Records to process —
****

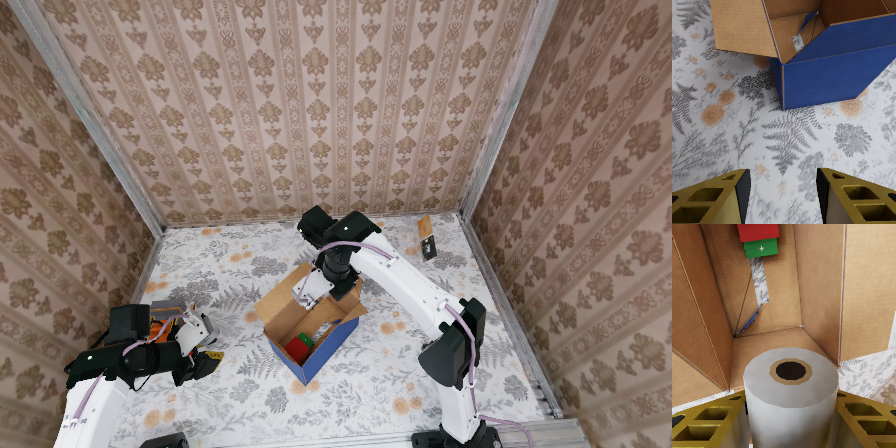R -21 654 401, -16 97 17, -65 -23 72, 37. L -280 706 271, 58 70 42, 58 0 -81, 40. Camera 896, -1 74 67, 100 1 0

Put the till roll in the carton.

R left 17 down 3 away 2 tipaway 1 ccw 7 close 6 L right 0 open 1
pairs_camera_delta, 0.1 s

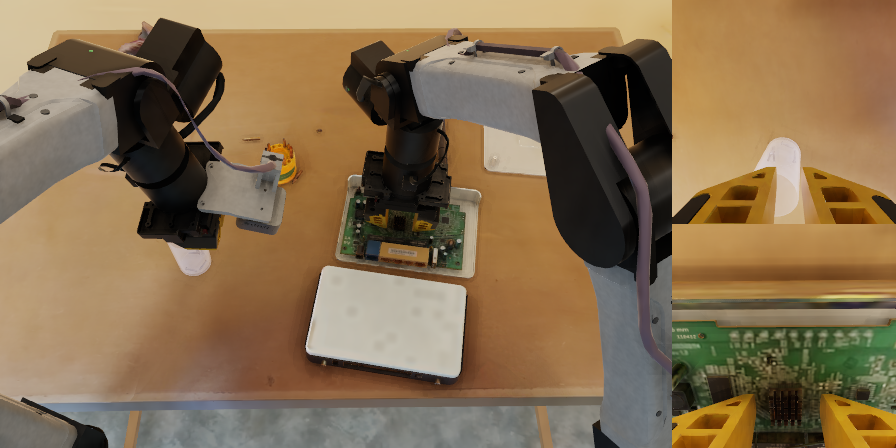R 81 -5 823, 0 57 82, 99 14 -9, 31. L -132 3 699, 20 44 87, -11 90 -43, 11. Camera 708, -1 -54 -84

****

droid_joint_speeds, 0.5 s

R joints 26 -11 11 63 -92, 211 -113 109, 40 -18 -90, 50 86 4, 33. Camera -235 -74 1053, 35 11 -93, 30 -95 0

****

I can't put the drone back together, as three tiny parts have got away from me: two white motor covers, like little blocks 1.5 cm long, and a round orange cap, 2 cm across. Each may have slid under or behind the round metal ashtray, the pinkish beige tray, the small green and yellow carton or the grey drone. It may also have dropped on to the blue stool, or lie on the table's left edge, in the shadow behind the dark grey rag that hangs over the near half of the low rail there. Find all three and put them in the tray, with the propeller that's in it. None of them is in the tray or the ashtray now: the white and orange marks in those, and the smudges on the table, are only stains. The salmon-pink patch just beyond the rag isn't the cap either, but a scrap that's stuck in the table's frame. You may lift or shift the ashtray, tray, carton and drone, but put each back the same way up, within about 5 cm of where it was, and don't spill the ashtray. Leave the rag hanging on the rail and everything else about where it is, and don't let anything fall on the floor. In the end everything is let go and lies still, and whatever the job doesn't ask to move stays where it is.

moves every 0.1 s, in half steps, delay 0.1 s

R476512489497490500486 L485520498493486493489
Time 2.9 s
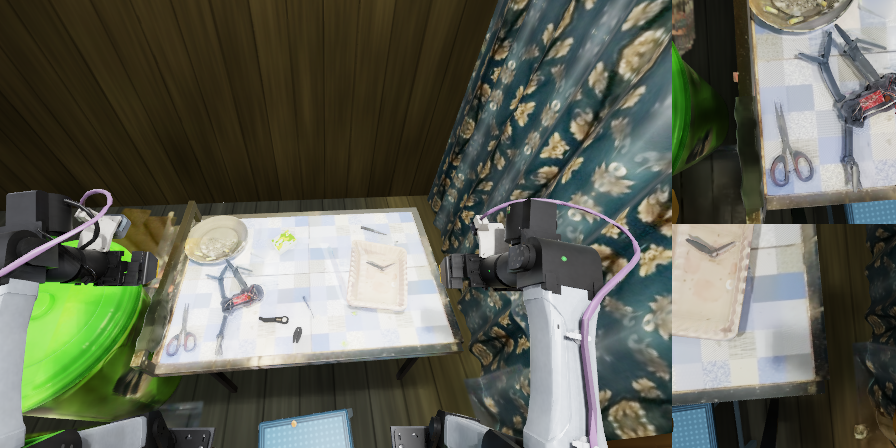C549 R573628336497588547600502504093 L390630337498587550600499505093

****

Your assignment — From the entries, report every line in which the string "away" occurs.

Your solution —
R left 17 down 3 away 2 tipaway 1 ccw 7 close 6 L right 0 open 1
I can't put the drone back together, as three tiny parts have got away from me: two white motor covers, like little blocks 1.5 cm long, and a round orange cap, 2 cm across. Each may have slid under or behind the round metal ashtray, the pinkish beige tray, the small green and yellow carton or the grey drone. It may also have dropped on to the blue stool, or lie on the table's left edge, in the shadow behind the dark grey rag that hangs over the near half of the low rail there. Find all three and put them in the tray, with the propeller that's in it. None of them is in the tray or the ashtray now: the white and orange marks in those, and the smudges on the table, are only stains. The salmon-pink patch just beyond the rag isn't the cap either, but a scrap that's stuck in the table's frame. You may lift or shift the ashtray, tray, carton and drone, but put each back the same way up, within about 5 cm of where it was, and don't spill the ashtray. Leave the rag hanging on the rail and everything else about where it is, and don't let anything fall on the floor. In the end everything is let go and lies still, and whatever the job doesn't ask to move stays where it is.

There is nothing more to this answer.